What's that? You didn't know there was a difference? Yeah, well, there is! Alcoholics drink because they are addicted to the stuff. When they've got it bad enough they will drink just about anything that contains alcohol. Some of us don't get addicted; we can take or leave alcohol as we please. We are choosy about what we drink and only consume the stuff to turn our minds into mush. We choose to drink ourselves into oblivion as much as we can.
"I'd better explain a little about Cassie's problem to you first, Mr Elks; and I'll try to keep it in layman's terms as much as I can. Cassie appears to be in a fugue state. As I told you it's a rare condition, but extremely well documented. The sufferer loses all knowledge of who they are, and inexplicably are known to travel away from home, or places they are familiar with, as if running away from something."
"Usually they are assumed to have taken on or invented a new persona for themselves whilst in this condition. And most commonly they recover after a few days or even weeks. The odd thing is, they usually have no recollection of the time they are in the fugue state. So knowledge of what they actually do whilst in a fugue is extremely limited."
"As far as it's understood, usually they will just wake up one morning in a strange place, with no idea how they got there or what they've done during the fugue. Sometimes giving the impression that they've only just lost their memory. Other times the memory has returned. But rarely with any knowledge or memory of what happened when they were in the fugue."
"So, Cassandra should know why she left then."
"No, Mr Elks; Cassie is the exception, it's been nearly four years and she's still in the fugue condition. She has no recollection of her childhood, or of you. She believes at the present time that she's an American by the name of Sarah Lee."
"Why should she think that?"
"Because that's who she's been for the last four years.

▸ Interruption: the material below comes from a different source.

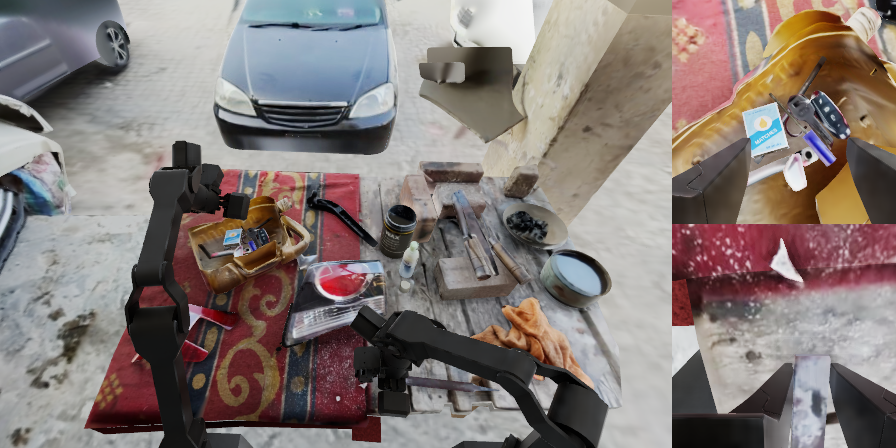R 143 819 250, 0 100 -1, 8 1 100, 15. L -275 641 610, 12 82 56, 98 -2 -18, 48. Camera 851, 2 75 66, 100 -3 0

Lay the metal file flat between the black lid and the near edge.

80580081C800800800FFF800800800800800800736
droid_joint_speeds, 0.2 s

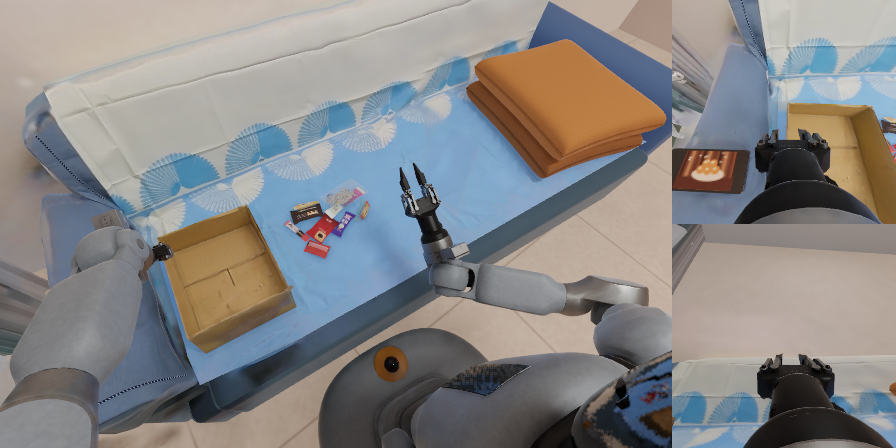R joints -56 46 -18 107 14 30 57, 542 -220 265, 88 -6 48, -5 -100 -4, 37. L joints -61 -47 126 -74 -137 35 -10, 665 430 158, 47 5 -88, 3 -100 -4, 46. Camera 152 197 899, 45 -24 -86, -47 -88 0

Look Mr Elks, let me explain how she was found. You know the Americans are getting a little paranoid about the terrorist threat. Well, apparently Sarah Lee applied for a position in a government agency over there. As a matter of routine she was finger printed and her prints didn't match up to the prints of Sarah Lee that the FBI had on file."
"Add to that, she speaks English with a very pronounced English accent and she is also fluent in Serbo-Croat..."
"Do what?"
"Yes, she apparently speaks it like a native, didn't you know? Well, it's not surprising really, her parents were Croatian. Ah, you never knew that either!"

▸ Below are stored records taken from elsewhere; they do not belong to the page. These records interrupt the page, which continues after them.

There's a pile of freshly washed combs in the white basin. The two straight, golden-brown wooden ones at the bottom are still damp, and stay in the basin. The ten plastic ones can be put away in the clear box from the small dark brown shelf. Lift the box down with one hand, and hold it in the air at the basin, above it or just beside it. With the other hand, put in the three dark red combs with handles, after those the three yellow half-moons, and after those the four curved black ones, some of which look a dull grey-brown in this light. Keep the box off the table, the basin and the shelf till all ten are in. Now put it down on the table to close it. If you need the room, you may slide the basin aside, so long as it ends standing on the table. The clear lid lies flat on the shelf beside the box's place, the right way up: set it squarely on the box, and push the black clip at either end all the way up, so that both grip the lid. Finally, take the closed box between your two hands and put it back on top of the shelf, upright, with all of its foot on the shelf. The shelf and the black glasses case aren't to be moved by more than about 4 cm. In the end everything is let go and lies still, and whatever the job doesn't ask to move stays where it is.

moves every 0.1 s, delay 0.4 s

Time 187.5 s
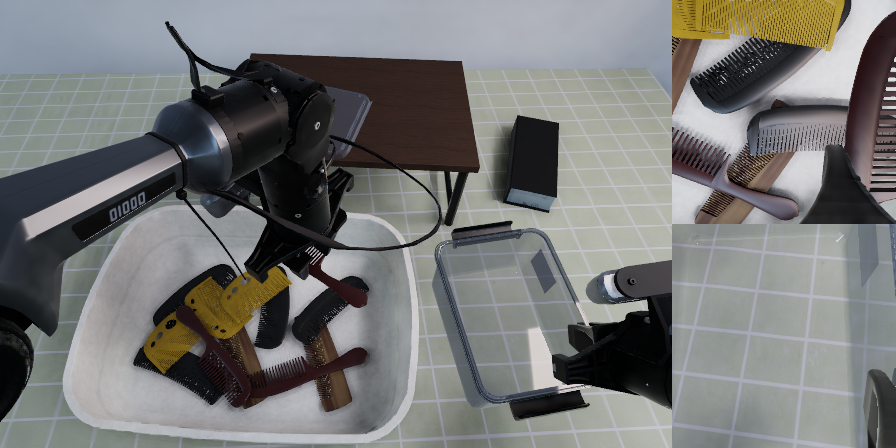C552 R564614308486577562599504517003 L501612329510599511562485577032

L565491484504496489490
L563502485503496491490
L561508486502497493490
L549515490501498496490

"They were both dead long before I met Cassandra."
"Don't suppose there was any point in Cassie mentioning the fact then. I know she had ample reason to want to forget the country. Anyway the American authorities kind-of had themselves a communal heart attack, and assumed that Cassandra, or Sarah Lee, was some kind of terrorist sleeper. Apparently it's routine for them to check terrorist fingerprints with the British police and their system threw up Cassandra's name as a missing person pretty quickly."
"It took a few months before an American psychologist realised that Cassandra wasn't a threat, but a patient in need of help. They eventually got in touch with Cassandra's Aunt and she had Cassie flown back to the UK, where she was placed into my hands. I'm charged with the problem of getting Cassie's memory back."
"Well, if you're convinced she lost her memory, surely all you got to do is find out what caused her to lose it. But if you're expecting me to come up with a reason, then you're barking up the wrong tree mate. I have no idea what came over Cassandra that night, or why!"